The company claims that no payment data, passwords, or other sensitive material got leaked, but how would the average consumer ever know? The company also claims that none of the stolen data was being sold to date, but again--how does the average user know?

In my experience, the Ledger issue reveals three important things. The first is that when dealing with cryptocurrency, your risks of encountering hacks or becoming a victim of hackers is elevated. There is a high degree of attention on crypto including from black hat hackers and those looking to run email scams, cell phone scams, etc. The police and news media also pay more attention these days to cryptocurrency hack issues, too.

Be An Informed User

There is nothing wrong with crypto, investing in it, or being part of the cryptocurrency community–as long as you understand the elevated risks and make informed choices with that in mind.

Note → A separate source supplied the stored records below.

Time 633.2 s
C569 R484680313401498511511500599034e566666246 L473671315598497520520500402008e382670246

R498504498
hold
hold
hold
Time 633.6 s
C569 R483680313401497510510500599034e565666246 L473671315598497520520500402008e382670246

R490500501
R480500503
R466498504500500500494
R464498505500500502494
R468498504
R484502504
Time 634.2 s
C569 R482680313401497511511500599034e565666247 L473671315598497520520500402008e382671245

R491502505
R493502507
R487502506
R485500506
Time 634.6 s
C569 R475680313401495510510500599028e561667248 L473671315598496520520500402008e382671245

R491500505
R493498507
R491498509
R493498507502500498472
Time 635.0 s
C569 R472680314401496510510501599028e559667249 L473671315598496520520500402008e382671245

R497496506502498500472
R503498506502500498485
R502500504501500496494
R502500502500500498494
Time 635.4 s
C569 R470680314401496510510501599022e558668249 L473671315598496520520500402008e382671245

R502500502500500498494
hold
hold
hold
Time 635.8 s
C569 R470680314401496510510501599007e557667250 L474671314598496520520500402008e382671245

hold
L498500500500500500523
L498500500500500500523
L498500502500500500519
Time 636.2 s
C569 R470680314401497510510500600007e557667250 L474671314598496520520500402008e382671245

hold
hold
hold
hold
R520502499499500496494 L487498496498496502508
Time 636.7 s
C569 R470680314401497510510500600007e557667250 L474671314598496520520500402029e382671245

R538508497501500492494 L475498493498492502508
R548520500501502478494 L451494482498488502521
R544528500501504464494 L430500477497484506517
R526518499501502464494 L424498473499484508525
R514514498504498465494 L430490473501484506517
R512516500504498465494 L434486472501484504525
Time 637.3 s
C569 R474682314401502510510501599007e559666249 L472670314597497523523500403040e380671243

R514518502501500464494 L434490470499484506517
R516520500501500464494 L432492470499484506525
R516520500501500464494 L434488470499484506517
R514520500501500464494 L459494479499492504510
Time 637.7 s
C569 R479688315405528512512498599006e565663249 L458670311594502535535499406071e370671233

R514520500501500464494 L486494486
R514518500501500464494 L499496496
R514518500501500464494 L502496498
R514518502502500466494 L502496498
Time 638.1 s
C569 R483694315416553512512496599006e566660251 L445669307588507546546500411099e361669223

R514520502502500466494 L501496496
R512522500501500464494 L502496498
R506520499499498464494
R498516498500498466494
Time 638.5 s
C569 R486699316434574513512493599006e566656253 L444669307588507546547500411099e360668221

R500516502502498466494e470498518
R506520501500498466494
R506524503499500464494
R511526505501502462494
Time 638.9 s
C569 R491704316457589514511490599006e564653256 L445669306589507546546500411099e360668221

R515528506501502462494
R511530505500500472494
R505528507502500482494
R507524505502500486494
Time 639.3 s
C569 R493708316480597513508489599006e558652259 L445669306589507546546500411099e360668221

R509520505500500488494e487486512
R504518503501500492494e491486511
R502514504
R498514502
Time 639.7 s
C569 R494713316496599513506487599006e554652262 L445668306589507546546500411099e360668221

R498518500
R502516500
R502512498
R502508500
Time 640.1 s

The second thing to remember? The garden variety standard personal security measures generally apply for crypto-related hacks and scams, too. Don’t directly reply to unsolicited emails, don’t click on links in those unsolicited emails.

And when it comes to cell phone calls from people you don’t know for services you didn’t inquire about? Just hang up. Every single time.

Be Paranoid About Your Data

And that means knowing the official company policy about how and when you are contacted. Legitimate companies avoid practices that can be used by scammers–for example, many legitimate company emails make a point to mention (usually in the fine print) that you will never be asked by that company for certain information by email such as a recovery phrase or password.

Don’t hand out your passwords, passphrases, or PIN codes. If you need to reset them, contact the company directly at its main customer service number and don’t use phone numbers or email addresses supplied to you by an unsolicited email even if you think it might be legit. In the case of the data breach we’re reporting on here, the company Ledger reminds its users that it will never ask for recovery phrases and any email sent to a Ledger customer asking for these recovery phrases should be ignored.